Answer
a) $(\dfrac{20}{3})^{o}C$
b) $( \dfrac{10}{3})^{o}C $
Work Step by Step
Given: $T(x,y)=60(1+x^{2}+y^{2})^{-1}$
a) Applying the chain rule, we have
$T_{x}(x,y)=-60(1+x^{2}+y^{2})^{-2}\cdot(2x)=\dfrac{-120x}{(1+x^{2}+y^{2})^{2}} \implies T_{x}(2, 1)= \dfrac{-(120)(2)}{(1+4+1)^{2}}=-\dfrac{20}{3}$
This implies that the temperature is decreasing at a rate of $(\dfrac{20}{3})^{o}C $ in the $x$-direction at the point $(2,1)$.

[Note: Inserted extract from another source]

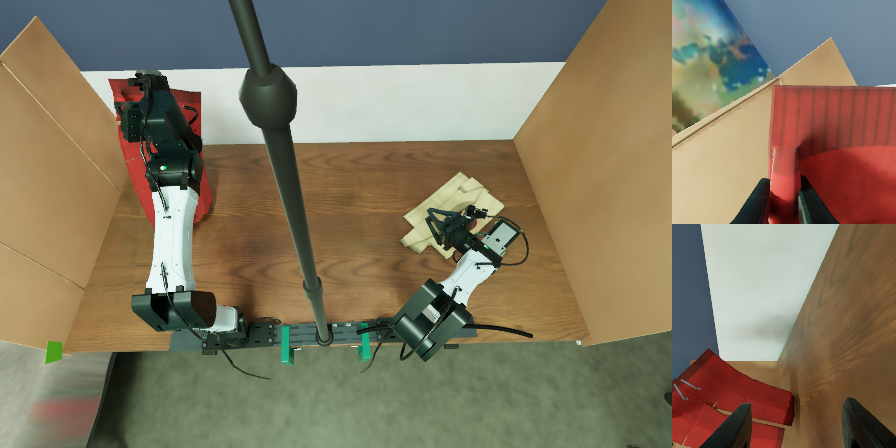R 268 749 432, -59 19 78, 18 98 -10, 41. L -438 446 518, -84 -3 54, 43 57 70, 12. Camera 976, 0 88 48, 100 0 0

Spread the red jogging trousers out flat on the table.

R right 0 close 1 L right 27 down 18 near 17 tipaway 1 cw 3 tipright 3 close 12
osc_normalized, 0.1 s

b) $T_{y}(x,y)=-60(1+x^{2}+y^{2})^{-2} \cdot(2y)=\dfrac{-120y}{(1+x^{2}+y^{2})^{2}}
\implies T_{y}(2, 1)= \dfrac{-120}{36}=-\dfrac{10}{3}$
This implies that the temperature is decreasing at a rate of $( \dfrac{10}{3})^{o}C $ in the $y$-direction at the point $(2,1)$.